These days a Saturday night on the town in Boston ends by nine o’clock with a nightcap of a decaf lavender vanilla latte rather than beginning at this time with a dry martini. Today marks six years since I had my last drink of alcohol, and as each year passes it feels less and less remarkable, and more the way my life naturally needed to go.
The first year was probably the most transformative. It was a sea change, an entire shift in lifestyle that was oddly and fortuitously aided by a once-in-a-lifetime pandemic. It also came with a realization that unlocked years of tortured living, and finally rooted out the cause of such self-medicating motions.
By the second year, I was beginning to see how it all played out, and how I did it. In the third year, deeper philosophical concerns led me to the understanding that most of our journeys were not linear with an ending and a beginning, but rather a continuous, winding curve of learning and understanding.

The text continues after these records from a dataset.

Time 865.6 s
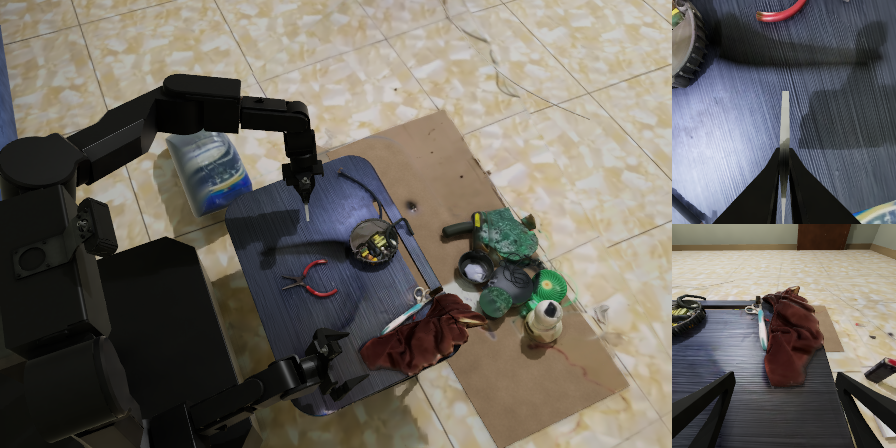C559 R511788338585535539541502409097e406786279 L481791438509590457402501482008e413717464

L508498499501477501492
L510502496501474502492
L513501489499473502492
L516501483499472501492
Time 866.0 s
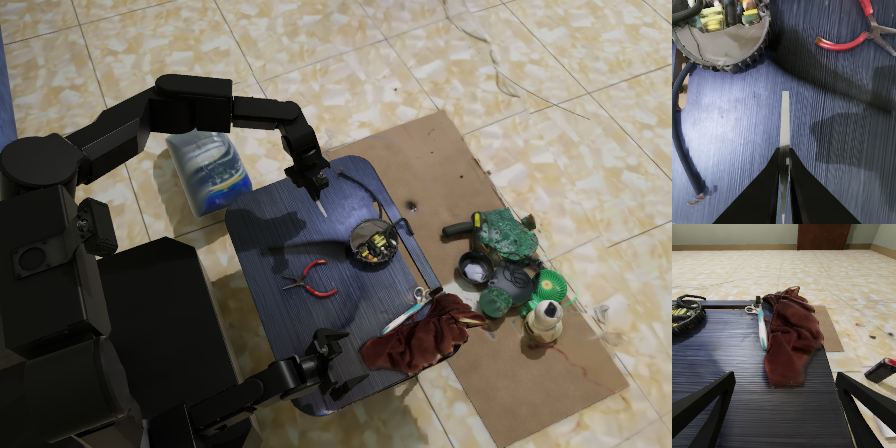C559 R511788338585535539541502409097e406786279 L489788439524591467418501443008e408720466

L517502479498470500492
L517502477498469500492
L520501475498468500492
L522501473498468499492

A letter written to my former friend commemorated the fourth year, and by last year – the fifth – I realized I was writing these annual posts for those who might find inspiration or tools to use if they wanted to forge their own paths, as my own had moved beyond the need for such annual introspection.

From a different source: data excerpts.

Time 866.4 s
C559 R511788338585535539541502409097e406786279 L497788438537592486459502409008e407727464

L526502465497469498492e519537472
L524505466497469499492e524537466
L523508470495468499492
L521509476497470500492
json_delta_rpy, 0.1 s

It’s also helpful and necessary to remind myself how little I know, how I’m not in any way an expert on sobriety, and that I can only speak to what has worked best for my own journey. I understand that every day can be easy or precarious or worrisome or dangerous in ways that sometimes make sense, and sometimes make themselves known without rhyme or reason, and all there is to do is go a single day or hour or minute at a time.
Six years after my last drink, the once-impossible act of not drinking feels as unremarkable and natural as a martini once felt on a Saturday night. At the bottom of a lavender vanilla latte, and the start of a seventh year without alcohol, there is a moment of reflection in an empty cup, and room for further possibility.